Игра театральная, как и всякая игра, становится чем–то вроде хобби, увлечения . Можно и поиграть, конечно, но сочинять музыку или писать прозу кажется сегодня важнее. Но тогда... быть артистом во что бы то ни стало — это раскаленная страсть, которую можно погасить только одним — стать артистом. И вот дополнительный набор, о котором мне сообщили телеграммой в Ригу и телефонным звонком — Владимир Георгиевич Шлезингер, первый, кто меня прослушивал, и руководитель курса Вера Константиновна Львова. Они меня запомнили и вызвали. О счастье! И я еду и поступаю. А вместе со мной еще два человека, один из них Кайдановский, другая — Нина Русланова. Читаю я “Братскую ГЭС” Евгения Евтушенко, отрывки из нее тогда все читали. “Никогда, никогда... коммунары не будут рабами! ” — кричу я комиссии в знобящем коммунистическом восторге.

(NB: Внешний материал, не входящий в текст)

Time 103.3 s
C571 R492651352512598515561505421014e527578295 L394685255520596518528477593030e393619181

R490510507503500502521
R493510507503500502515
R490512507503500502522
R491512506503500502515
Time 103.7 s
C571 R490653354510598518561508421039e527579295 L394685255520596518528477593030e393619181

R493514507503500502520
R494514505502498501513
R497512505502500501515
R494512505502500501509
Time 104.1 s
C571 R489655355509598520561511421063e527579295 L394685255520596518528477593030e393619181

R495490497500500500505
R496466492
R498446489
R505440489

А басня у меня — “Лжец ” Крылова. И одно, этакой тайной насмешкой, дополняет другое. “Лжец ”,— шепчет судьба яростному проповеднику коммунизма. Но главное на приемных экзаменах — это не куда направлен темперамент, а есть ли он вообще. У меня его обнаружили, ну и хорошо. Теперь мне дают комнату в общежитии, точнее, место в ней, и я начинаю учиться .

Курс и вправду бедовый. И большой — сорок пять человек.